——“杀绝种啊……这是要把我们杀绝种啊……”
——“我的家,我家什么都没了,我新收的谷啊,我的鸡,啊呀呀,什么都没了,我个女去赶集被萝卜头拉走了啊……我的男人走船被淹死了啊……我怎么那么命苦……我怎么那么命苦啊……我的鸡啊……我的谷啊……”
——“崽啊,崽啊,你在哪里。你答应下我,你应下老竇啊。崽……”
衣衫被扒光,肠子流出,圆睁双眼死不瞑目的女尸旁边,男人搂著从浓菸灰烬压塌的地窖挖出来的,已烧掉半边脸没了声息的幼童,哭著哭著,喷出一口鲜血,倒在地上,就此不起。
梁葫芦梁武柏用力踹开烧得发黑髮脆的门框,跑了进来,一摸男人脖子,二话不说把他拉肩膀上:“葫芦叔,我先带铁锤到酒堂里去。你找別的人。
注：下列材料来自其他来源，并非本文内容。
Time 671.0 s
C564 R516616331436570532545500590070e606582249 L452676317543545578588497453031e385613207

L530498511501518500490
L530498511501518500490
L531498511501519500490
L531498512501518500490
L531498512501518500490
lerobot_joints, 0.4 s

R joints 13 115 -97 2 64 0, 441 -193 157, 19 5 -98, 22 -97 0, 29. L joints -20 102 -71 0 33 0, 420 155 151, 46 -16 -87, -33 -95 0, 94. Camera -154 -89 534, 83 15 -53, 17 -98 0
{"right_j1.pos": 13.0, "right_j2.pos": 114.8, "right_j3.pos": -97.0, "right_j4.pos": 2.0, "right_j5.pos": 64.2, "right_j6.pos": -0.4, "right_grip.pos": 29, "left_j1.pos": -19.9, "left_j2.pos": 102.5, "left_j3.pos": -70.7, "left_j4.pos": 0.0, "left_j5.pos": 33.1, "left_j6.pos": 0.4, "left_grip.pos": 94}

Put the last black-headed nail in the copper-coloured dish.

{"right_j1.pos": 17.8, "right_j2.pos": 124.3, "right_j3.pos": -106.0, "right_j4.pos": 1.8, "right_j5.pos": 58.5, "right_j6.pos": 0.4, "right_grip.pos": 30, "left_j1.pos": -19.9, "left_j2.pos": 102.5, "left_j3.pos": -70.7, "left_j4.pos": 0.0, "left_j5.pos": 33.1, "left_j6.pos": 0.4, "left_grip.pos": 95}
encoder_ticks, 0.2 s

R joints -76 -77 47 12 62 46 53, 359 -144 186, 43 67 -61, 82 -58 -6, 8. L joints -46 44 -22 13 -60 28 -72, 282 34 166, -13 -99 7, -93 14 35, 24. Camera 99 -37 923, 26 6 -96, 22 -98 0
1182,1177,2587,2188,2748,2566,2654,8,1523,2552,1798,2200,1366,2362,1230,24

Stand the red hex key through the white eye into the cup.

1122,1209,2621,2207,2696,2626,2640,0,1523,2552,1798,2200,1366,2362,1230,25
”
梁葫芦点点头,看了一眼地上悽惨死去的母子两个,扭过脸脱下身上的田佬褂,一扔——
那毛了边的田佬褂,飘飘扬扬落在母子两个身上。
寺田村的酒堂,又一次成了伤残失家的乡亲们临时棲身之所。
酒堂旁边的公用大灶烧起了大火,熬煮了一整锅的粥。番薯、玉米、糙米、说不上什么名字的杂粮菜乾……有啥往里面整啥。
陈二妹木著脸,手里机械地翻捣著大锅里的八宝粥。八宝粥一翻滚透,立刻换大勺子,舀到旁边的饭桶里,不带停歇地,马上舀水入锅,继续烧煮……
旁边的圆嫂把几个藏起来的鸡蛋打进滚油锅里,煮出蛋汤。这蛋汤,是几个反抗了萝卜头被打伤的重伤员才有资格喝的。
村长愁得直翻白眼:“人又没,粮又没,穀子还在田里……一百多亩没有收的……怎么办……怎么办啊……”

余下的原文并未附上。